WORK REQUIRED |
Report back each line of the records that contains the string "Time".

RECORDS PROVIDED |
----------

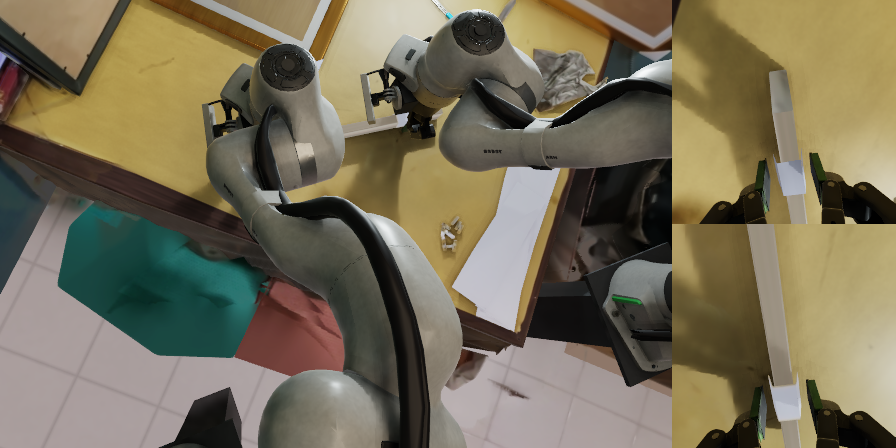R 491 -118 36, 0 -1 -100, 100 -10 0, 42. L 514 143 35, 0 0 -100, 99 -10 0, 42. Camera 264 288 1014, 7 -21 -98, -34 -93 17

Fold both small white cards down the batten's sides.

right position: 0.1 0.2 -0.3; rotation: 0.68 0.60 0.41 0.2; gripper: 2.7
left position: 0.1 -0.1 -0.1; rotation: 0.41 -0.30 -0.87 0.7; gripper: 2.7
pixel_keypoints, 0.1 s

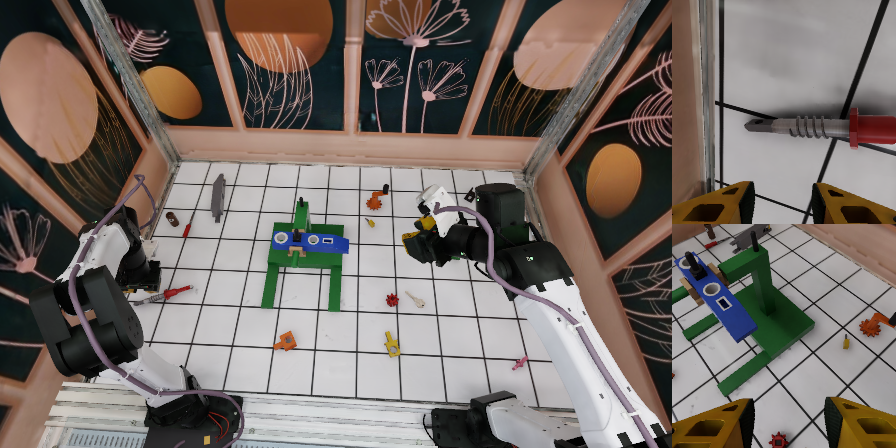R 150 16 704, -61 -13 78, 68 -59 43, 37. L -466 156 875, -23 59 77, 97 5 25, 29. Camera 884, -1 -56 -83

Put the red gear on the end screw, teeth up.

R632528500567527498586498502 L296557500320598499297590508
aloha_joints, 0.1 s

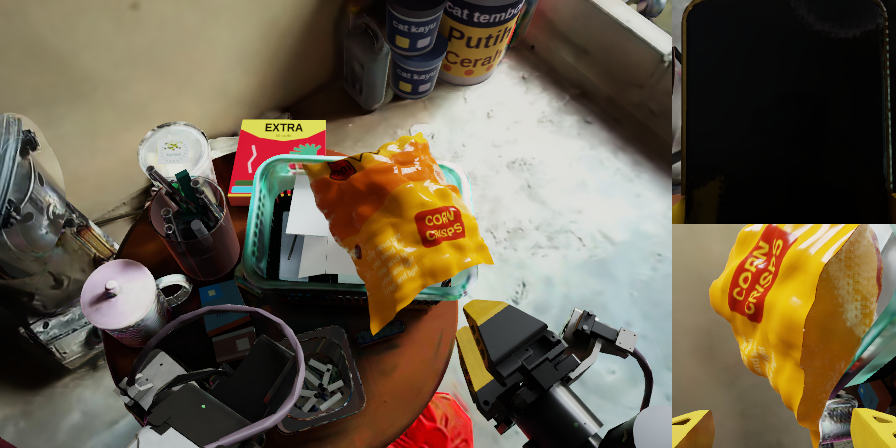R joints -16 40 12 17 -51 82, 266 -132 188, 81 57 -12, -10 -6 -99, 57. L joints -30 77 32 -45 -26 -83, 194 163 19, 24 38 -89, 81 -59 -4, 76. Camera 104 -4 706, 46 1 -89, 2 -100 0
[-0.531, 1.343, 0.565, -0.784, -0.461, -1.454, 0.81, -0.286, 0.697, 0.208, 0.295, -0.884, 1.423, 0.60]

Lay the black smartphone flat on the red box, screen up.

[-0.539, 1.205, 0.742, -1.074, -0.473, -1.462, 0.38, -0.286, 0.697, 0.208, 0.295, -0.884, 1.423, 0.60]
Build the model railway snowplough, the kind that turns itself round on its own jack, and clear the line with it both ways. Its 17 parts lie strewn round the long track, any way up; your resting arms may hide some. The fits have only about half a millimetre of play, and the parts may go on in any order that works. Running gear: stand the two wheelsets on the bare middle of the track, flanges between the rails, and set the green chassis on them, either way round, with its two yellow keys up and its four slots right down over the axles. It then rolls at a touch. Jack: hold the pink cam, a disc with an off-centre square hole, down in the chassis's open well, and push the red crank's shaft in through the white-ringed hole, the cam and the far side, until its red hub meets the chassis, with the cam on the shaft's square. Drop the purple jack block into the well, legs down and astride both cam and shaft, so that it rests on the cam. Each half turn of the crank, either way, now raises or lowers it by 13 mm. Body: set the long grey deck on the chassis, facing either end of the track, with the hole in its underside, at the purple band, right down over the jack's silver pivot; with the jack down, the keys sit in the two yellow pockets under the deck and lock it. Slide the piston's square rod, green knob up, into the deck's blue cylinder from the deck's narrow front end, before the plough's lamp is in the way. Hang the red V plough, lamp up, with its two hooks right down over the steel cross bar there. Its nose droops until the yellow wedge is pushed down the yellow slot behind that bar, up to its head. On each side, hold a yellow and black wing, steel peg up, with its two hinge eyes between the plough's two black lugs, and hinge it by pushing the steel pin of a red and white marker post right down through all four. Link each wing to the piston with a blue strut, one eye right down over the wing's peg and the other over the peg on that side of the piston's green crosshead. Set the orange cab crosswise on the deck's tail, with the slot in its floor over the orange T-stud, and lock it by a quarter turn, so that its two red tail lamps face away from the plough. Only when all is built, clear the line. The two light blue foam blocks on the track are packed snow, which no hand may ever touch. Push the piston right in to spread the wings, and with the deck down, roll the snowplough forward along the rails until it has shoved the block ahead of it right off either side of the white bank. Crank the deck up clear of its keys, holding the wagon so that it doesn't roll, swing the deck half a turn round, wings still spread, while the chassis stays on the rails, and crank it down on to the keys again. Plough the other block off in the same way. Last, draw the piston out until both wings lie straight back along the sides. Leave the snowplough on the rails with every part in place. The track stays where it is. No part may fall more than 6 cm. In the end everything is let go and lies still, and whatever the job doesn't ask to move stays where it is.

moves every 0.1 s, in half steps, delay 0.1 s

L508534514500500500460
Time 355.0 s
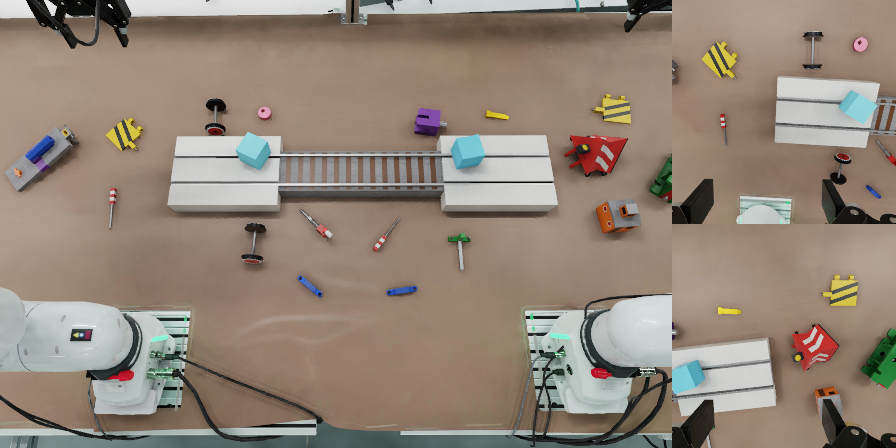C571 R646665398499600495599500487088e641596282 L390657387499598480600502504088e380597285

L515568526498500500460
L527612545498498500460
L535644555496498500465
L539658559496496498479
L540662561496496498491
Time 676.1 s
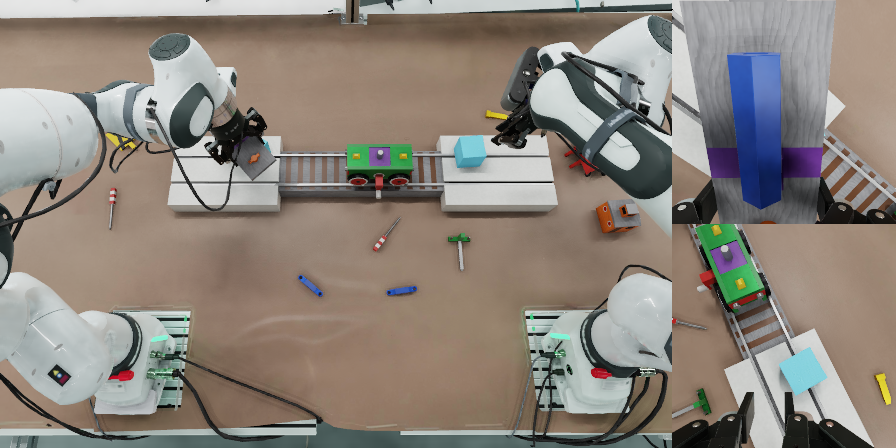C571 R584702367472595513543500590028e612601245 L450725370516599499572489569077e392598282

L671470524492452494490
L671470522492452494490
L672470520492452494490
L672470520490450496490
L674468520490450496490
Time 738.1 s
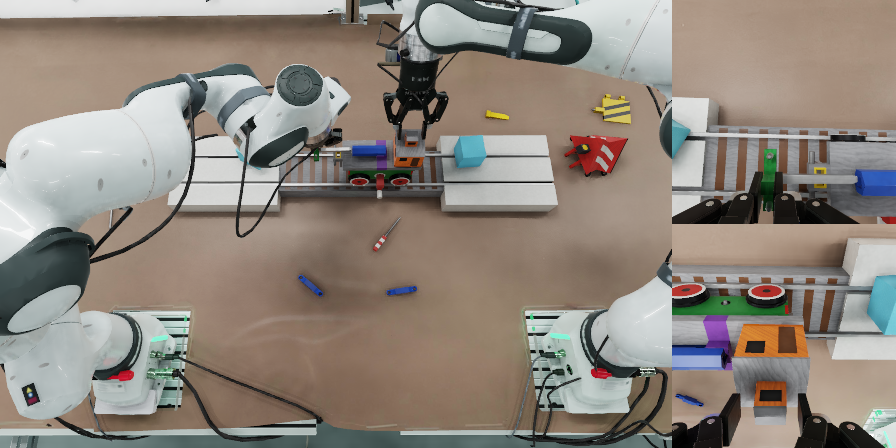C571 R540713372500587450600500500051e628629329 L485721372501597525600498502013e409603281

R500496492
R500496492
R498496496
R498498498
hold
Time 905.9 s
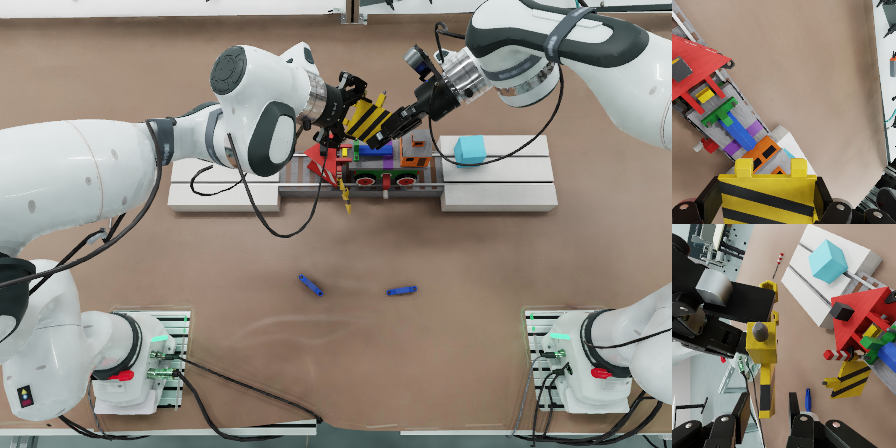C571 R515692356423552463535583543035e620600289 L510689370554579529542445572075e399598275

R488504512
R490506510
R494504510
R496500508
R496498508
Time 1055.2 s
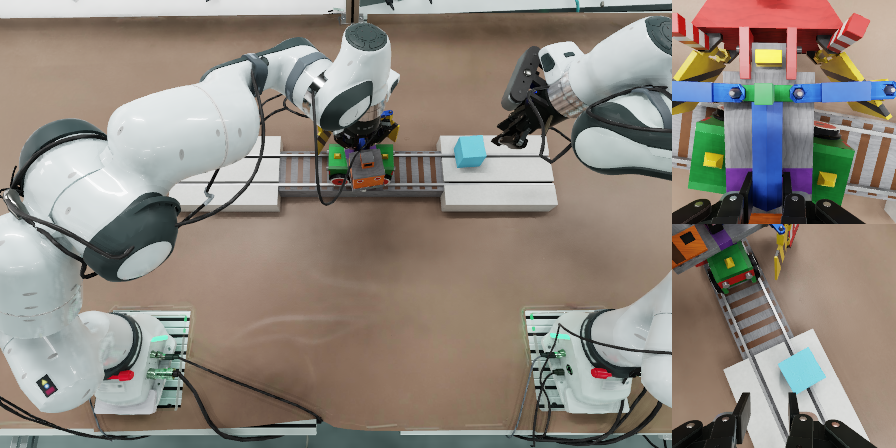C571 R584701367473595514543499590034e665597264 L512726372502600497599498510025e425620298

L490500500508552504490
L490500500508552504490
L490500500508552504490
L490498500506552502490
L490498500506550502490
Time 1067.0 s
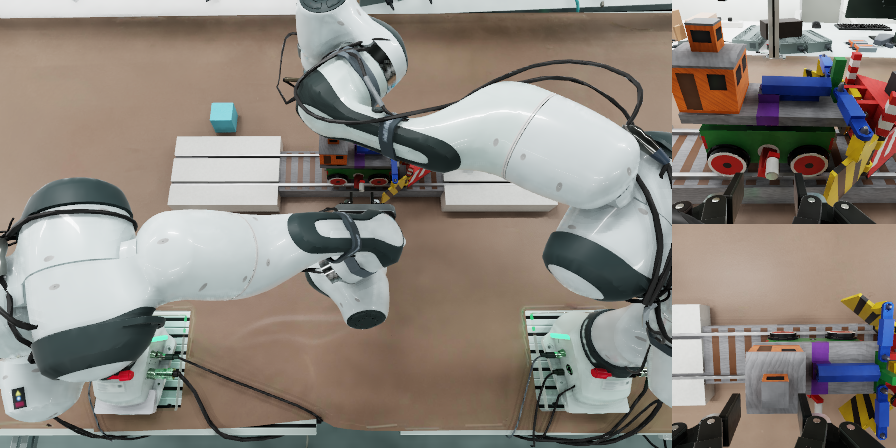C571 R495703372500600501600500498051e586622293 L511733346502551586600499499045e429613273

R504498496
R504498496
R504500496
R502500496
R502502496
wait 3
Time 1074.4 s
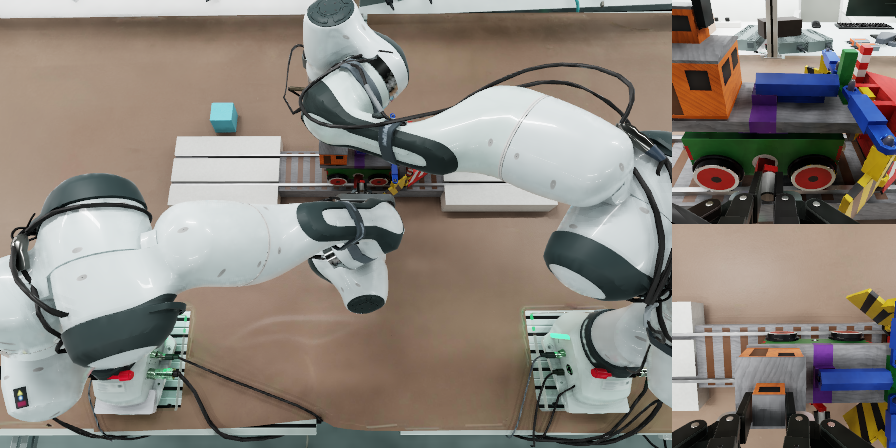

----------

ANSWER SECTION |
Time 355.0 s
Time 676.1 s
Time 738.1 s
Time 905.9 s
Time 1055.2 s
Time 1067.0 s
Time 1074.4 s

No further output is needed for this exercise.